The Department of Interior has just announced that it is funding nearly a dozen separate water infrastructure projects in Arizona, Colorado, and Texas.
The funding is part of a total $105 million in new investments for water conservation and efficiency projects across the country.
In announcing the funding, Acting Deputy Secretary Laura Daniel-Davis remarked: “Access to clean, reliable water is essential for feeding families, growing crops, sustaining wildlife, and powering agricultural businesses.”
In Arizona exactly $500,000 is going for an effort in the Town of Marana that will see the replacement of just over 2,500 residential water meters. Those mechanisms will instead be supplanted by what are described as “advanced metering infrastructure capabilities with cellular endpoints.”
It is thought that the new technology will save upwards of 93 acre-feet of water in Marana that is currently lost to overuse and leaks.
In Colorado, just under $2 million will fund the building of automatic turnouts and intake structures in the Bostwick Park Conservancy District in Montrose.
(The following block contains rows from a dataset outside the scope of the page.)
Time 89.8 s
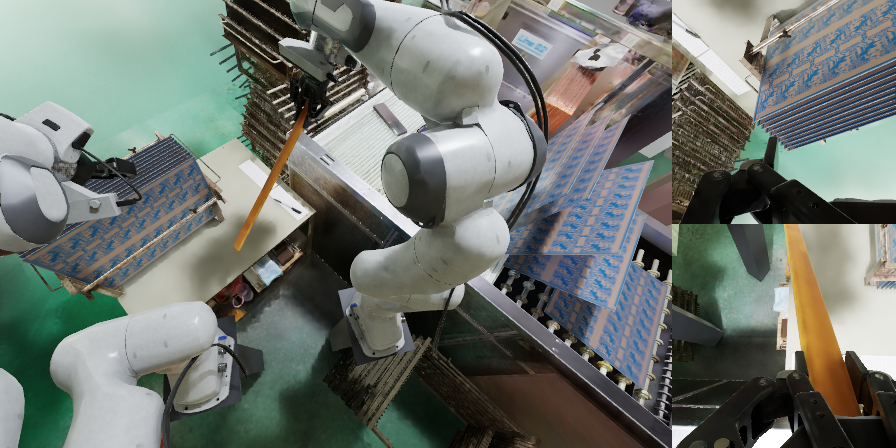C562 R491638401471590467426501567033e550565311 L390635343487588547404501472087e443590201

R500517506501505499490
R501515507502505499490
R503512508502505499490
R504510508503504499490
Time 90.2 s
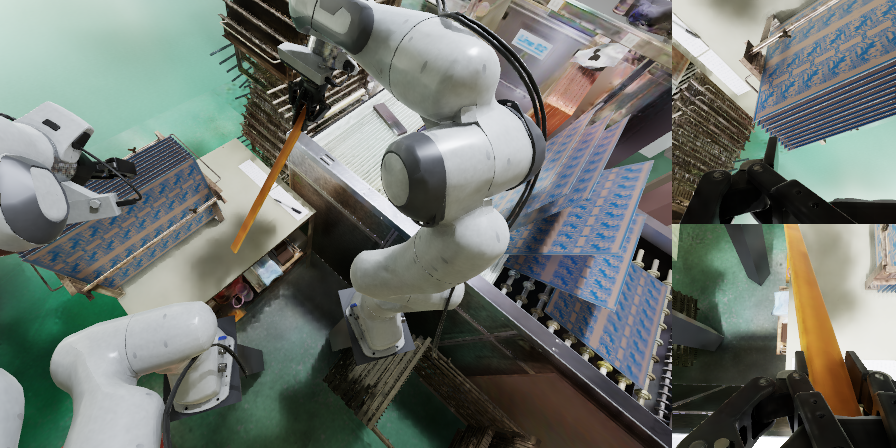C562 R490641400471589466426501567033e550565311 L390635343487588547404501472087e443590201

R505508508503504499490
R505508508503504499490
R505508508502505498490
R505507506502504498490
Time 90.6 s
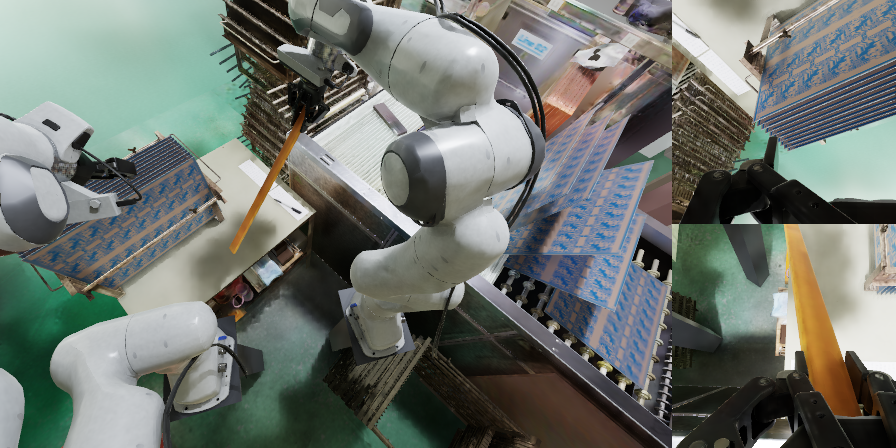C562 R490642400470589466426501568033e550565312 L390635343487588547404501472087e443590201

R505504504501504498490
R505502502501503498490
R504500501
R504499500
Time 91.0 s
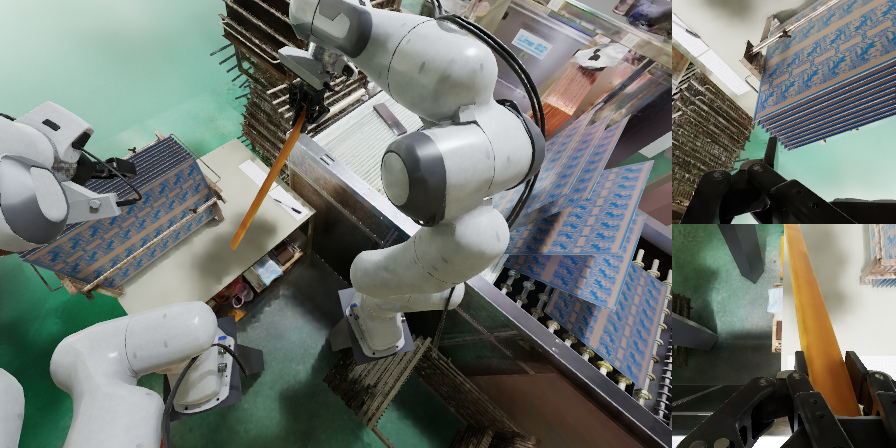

The Town of Cheraw is in line for nearly $790,000 in funding to install 286 smart meters, while the High Desert Conservation District in Cortex is getting nearly $1.7 million for a new piping project.
A final Colorado project is seeing the Interior Department committing $1.2 million for a canal automation and efficiency project in Larimer County near the Colorado/Wyoming border.
Of the six funded projects for Texas, two are in El Paso: the upgrading of 360 municipal meters in the El Paso County Water Control and Improvement District, and nearly $4.9 million heading to the El Paso Water Utilities Public Service Board for the building of a 4.35-megawatt solar array.